Earl Lunsford

No. 27
- Position: Running back

Personal information
- Born: October 19, 1933 Stillwater, Oklahoma, U.S.
- Died: September 3, 2008 (aged 74) Fort Worth, Texas, U.S.
- Listed height: 5 ft 11 in (1.80 m)
- Listed weight: 200 lb (91 kg)

Career information
- College: Oklahoma State
- NFL draft: 1956: 26th round, 305th overall pick

Career history

Playing
- 1956, 1959–1963: Calgary Stampeders

Operations
- 1968–1982: Winnipeg Blue Bombers
- 1985–1987: Calgary Stampeders

Awards and highlights
- 2× Eddie James Memorial Trophy (1960, 1961); 2× CFL All-Star (1961, 1962); 3× CFL West All-Star (1960, 1961, 1962);
- Canadian Football Hall of Fame (Class of 1983)

= Earl Lunsford =

American gridiron football player (1933–2008)

Earl Lunsford (October 19, 1933 – September 3, 2008), known as the "Earthquake", was a fullback for the Calgary Stampeders and is a member of the Canadian Football Hall of Fame.

==College football==
Lunsford played during college at with Oklahoma A&M.

==Calgary==
Lunsford was drafted 305th overall in the 26th round by the Philadelphia Eagles of the National Football League in 1956, but instead began his six-year career in the Canadian Football League that year with the Calgary Stampeders. His time in Calgary was interrupted for 2 seasons, 1957 to 1958, while serving in the United States military. He played 5 more seasons for the Stamps, from 1959 to 1963.

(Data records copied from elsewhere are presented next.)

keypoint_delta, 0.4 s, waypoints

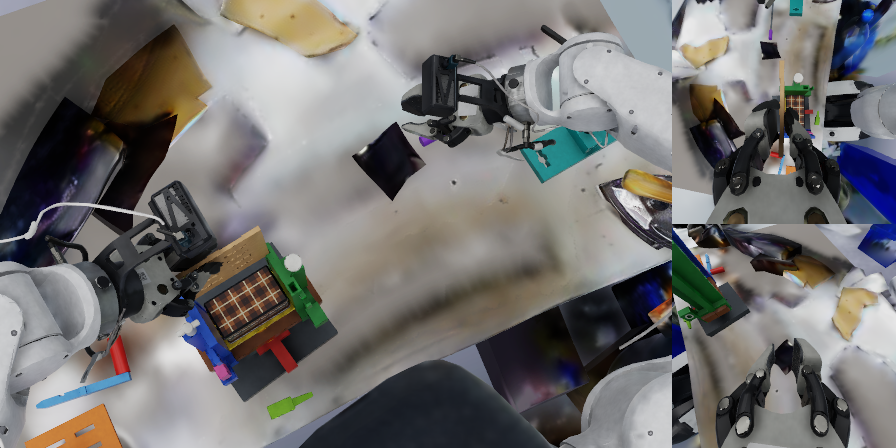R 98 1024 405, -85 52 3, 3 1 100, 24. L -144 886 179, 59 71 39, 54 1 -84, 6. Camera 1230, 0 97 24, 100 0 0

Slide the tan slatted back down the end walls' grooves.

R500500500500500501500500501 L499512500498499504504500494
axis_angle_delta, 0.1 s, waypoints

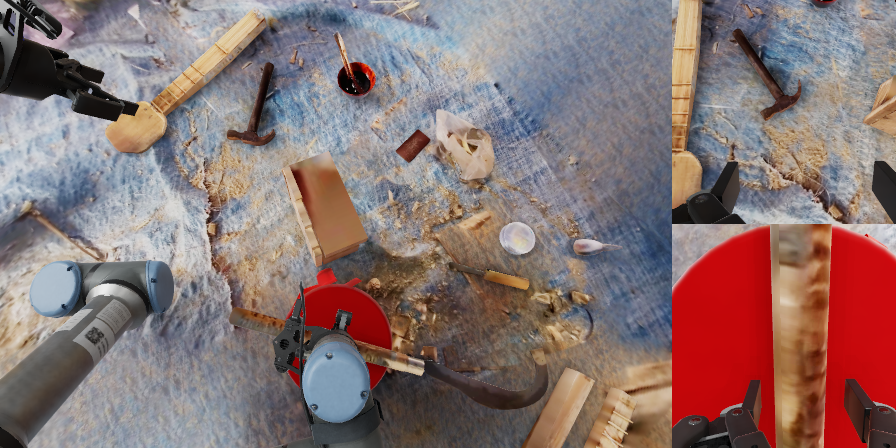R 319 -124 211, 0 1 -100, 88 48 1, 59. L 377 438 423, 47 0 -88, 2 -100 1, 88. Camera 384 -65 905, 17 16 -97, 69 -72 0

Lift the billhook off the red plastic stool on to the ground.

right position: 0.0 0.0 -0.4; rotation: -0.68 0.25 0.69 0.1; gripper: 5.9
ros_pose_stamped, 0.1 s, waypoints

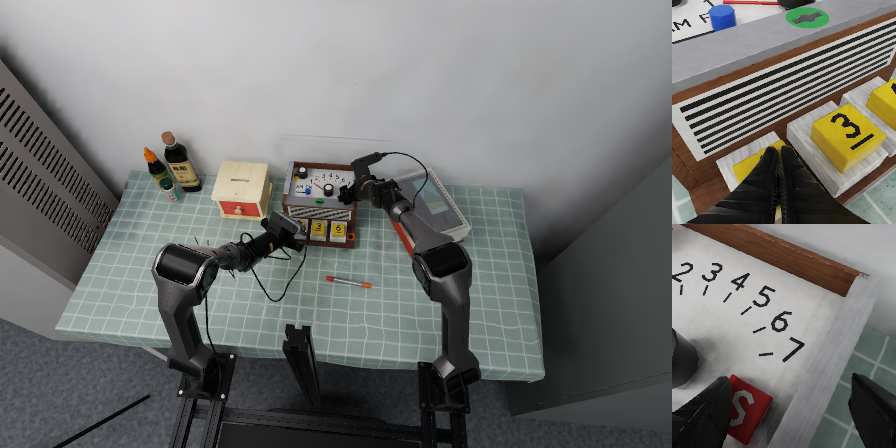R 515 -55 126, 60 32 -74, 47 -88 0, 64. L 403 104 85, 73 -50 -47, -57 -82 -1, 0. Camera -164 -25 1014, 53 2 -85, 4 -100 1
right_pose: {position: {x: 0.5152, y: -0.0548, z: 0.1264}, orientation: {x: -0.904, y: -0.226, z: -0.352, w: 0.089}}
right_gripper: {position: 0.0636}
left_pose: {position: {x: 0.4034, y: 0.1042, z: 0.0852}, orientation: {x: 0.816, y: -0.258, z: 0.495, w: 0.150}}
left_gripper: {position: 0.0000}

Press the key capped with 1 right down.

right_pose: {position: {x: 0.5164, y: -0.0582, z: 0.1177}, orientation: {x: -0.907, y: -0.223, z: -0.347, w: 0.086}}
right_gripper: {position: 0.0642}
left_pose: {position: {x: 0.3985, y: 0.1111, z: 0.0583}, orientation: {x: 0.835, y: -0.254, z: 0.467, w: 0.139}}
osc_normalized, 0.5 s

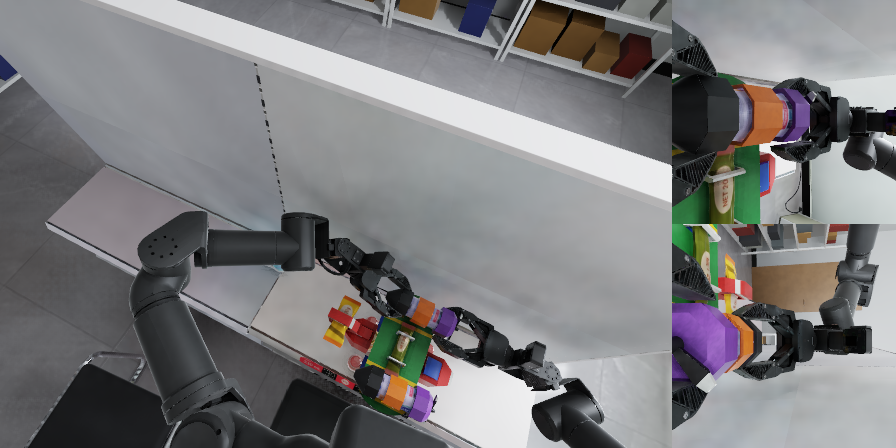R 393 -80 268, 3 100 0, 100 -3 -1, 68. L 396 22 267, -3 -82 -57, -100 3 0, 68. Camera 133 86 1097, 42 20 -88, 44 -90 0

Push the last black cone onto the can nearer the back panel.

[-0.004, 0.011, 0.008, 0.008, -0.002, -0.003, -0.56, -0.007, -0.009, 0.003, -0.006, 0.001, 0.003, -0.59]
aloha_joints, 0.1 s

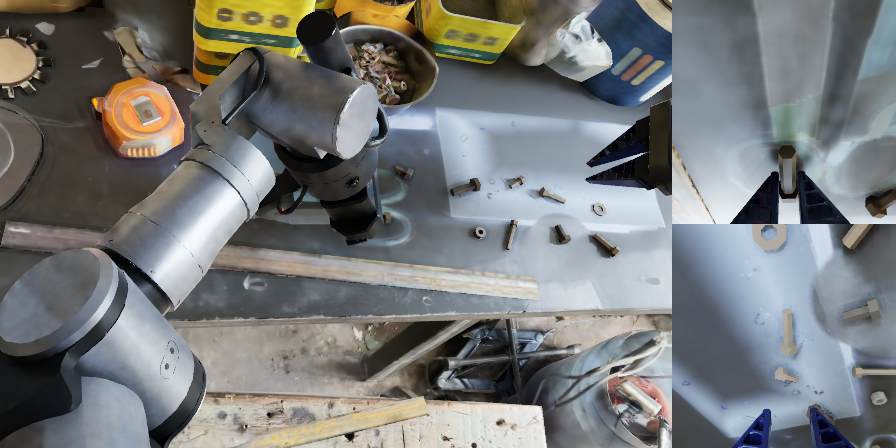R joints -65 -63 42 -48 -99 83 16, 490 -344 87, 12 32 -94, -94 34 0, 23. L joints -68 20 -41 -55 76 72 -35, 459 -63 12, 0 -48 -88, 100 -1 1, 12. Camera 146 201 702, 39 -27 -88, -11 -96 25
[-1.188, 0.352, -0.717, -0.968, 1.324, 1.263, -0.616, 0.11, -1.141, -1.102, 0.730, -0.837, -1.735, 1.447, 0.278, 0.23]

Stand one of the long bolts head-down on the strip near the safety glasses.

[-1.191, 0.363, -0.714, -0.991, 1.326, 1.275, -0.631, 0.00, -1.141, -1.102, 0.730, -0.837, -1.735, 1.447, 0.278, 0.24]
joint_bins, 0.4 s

Lunsford rushed for over 1,000 yards 5 times, leading the West Division with 1,343 yards in 1960. During his best season, 1961, he led the entire CFL with a whopping 1,794 yards, which made him known as the first running back in professional sports to rush for a mile in one season. He was an All West all star in 1960 and All Canadian in 1961. That year, Calgary finished with a mediocre 7-9 record, but defeated the Edmonton Eskimos in the Western conference semi-final. However, they lost the Western conference final to the eventual Grey Cup winner, the Bud Grant-led Winnipeg Blue Bombers. His best game was on September 3, 1962, in Calgary, when he scored 5 rushing touchdowns, still a Stampeder record.

In his career, he rushed 1199 times for 6994 yards, a 5.8 yard average, and 55 touchdowns, with his longest run being 85 yards. He is the Stampeder all-time rushing leader with 55 touchdowns and 28 100-yard games and is second among Stampeders for all-time rushing yards.

Earl Lunsford had his own theme song "Earl The Pearl of Calgary".

== Career regular season rushing statistics ==

| Year | Team | GP | Rush | Yards | Y/R | Lg | TD |
|---|---|---|---|---|---|---|---|
| 1956 | Calgary Stampeders | 16 | 216 | 1283 | 5.9 | 57 | 7 |
| 1957-1958 | Military Service |  |  |  |  |  |  |
| 1959 | Calgary Stampeders | 16 | 183 | 1027 | 5.6 | 22 | 10 |
| 1960 | Calgary Stampeders | 16 | 214 | 1343 | 6.3 | 85 | 13 |
| 1961 | Calgary Stampeders | 16 | 296 | 1794 | 6.1 | 62 | 10 |
| 1962 | Calgary Stampeders | 11 | 180 | 1016 | 5.6 | 64 | 8 |
| 1963 | Calgary Stampeders | 10 | 110 | 531 | 4.8 | 29 | 7 |
|  | CFL Totals |  | 1199 | 6994 | 5.8 | 85 | 55 |

==General manager==
After his playing career, Lunsford became General Manager of the Winnipeg Blue Bombers (1968–1982) and the Calgary Stampeders (1985–1987).

==Post-football honors==
For his outstanding years as a dominant running back, Lunsford was elected to the Canadian Football Hall of Fame in 1983.

==Death==
He died September 3, 2008, aged 74, of Alzheimer's disease at his Texas home.